Authorized Email Domains
Authorized Email Domains is a Setup page where administrators specify which email domains are approved for use in the org.
Definition
Authorized Email Domains is a Setup page where administrators specify which email domains are approved for use in the org. When configured, only users with email addresses from authorized domains can log in, helping organizations enforce security policies and prevent unauthorized access from personal email accounts.
In plain English
“Here's a simple way to think about it: Authorized Email Domains keeps shadow accounts from creeping into your org. Add only your corporate domains here, and Salesforce refuses users with email outside the list - preventing personal addresses from accumulating.”
Worked example
The security admin at FinServe Bank adds "finservebank.com" and "finserve.co" as authorized email domains. This ensures that only employees with corporate email addresses can be provisioned as Salesforce users. When someone tries to create a user with a Gmail address, the system blocks it, maintaining the company's email security policy.
Why Authorized Email Domains keep shadow accounts from creeping into your org
When user provisioning isn't tightly controlled, personal Gmail and Yahoo addresses slip into the user list - a contractor never moved over to corp email, a personal address used during a Trailhead trial, a service account someone set up "just for testing." Authorized Email Domains is the gate that prevents this. Add only your corporate domains here, and Salesforce refuses to create or update users with email addresses outside that list.
The reason this matters past basic hygiene is that the User object is the trust anchor for almost everything else - login policies, MFA enforcement, sharing rules, and most audit trails are all keyed off it. Letting personal-domain users accumulate is how orgs end up with active logins six months after someone leaves the company. Configure this early, audit it during every offboarding cycle, and treat any exception as a deliberate, time-bound decision.
How to set up Authorized Email Domains
Authorized Email Domains configure which email domains your Salesforce org can send mail from — "yourcompany.com," "support.yourcompany.com." Setup is paired with DKIM Keys and SPF / DMARC DNS records. Together they tell receiving mail servers "yes, this email genuinely came from Salesforce on behalf of yourcompany.com."
- Open Setup → Authorized Email Domains
Setup gear → Quick Find: Authorized Email Domains → Authorized Email Domains.
- Click Add Domain
Top-right.
- Set the Domain (yourcompany.com)
Each domain you authorize lets Salesforce send From: that domain.

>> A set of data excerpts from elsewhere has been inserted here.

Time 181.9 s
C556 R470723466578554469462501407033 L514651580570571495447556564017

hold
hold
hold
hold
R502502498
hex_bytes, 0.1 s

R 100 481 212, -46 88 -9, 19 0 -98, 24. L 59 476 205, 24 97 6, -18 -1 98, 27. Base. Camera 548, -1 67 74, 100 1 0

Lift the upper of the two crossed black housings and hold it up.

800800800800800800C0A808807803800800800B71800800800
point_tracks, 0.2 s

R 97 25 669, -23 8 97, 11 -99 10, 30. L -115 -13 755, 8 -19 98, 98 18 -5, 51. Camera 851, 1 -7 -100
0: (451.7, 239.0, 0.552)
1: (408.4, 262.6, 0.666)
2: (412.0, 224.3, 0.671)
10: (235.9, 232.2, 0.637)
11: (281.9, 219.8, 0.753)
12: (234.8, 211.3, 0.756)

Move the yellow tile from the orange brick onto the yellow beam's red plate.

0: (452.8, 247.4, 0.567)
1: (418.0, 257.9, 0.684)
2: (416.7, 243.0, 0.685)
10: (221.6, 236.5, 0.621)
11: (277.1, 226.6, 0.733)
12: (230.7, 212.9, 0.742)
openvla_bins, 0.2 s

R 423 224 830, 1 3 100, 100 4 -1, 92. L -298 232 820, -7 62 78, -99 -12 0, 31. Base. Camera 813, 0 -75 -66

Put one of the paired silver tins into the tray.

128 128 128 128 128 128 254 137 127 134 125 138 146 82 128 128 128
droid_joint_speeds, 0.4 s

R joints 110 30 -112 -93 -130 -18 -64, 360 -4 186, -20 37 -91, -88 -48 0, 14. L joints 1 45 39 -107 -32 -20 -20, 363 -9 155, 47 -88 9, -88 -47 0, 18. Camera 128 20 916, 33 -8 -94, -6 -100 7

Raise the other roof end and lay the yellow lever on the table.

- Pick the Email Domain Type
User Email (per-user from-addresses) / Default No-Reply / etc.
- Tick Email Domain Authentication
When ticked, Salesforce automatically generates and signs SPF + DKIM. You'll need to add corresponding DNS records.
- Add the DNS records (TXT for SPF, CNAME for DKIM)
Salesforce shows the exact records. Add to your DNS provider; wait 24-48 hours for propagation.
- Click Verify
Salesforce checks DNS. If green, the domain is authorized.
yourcompany.com / support.yourcompany.com / etc. Each is its own record.
User Email / No-Reply / Org-Wide.
Auto-SPF + auto-DKIM. Recommended ON.
Pending / Verified / Failed.
- Without Authorized Email Domains, Salesforce sends from sender@<orgid>.bnc.salesforce.com — emails frequently go to spam. Authorizing your domain dramatically improves deliverability.
- DNS changes take 24-48 hours to propagate. Verifying the domain too early shows failure — wait, then re-verify.
- SPF records have a 10-DNS-lookup limit. Adding Salesforce to an SPF record that already includes Marketo, Pardot, and other senders can hit the limit and break SPF for all senders.
How organizations use Authorized Email Domains
Configured early in org setup; no personal-domain users ever joined.
Quarterly offboarding review caught a contractor's personal address; the allowlist would have prevented original assignment.
Pair with SSO enforcement creates the strongest provisioning posture; user identity is corporate-anchored.
Test your knowledge
Q1. Can a Salesforce admin configure Authorized Email Domains without writing code?
Q2. What is the primary benefit of Authorized Email Domains for Salesforce administrators?
Q3. In which area of Salesforce would you typically find Authorized Email Domains?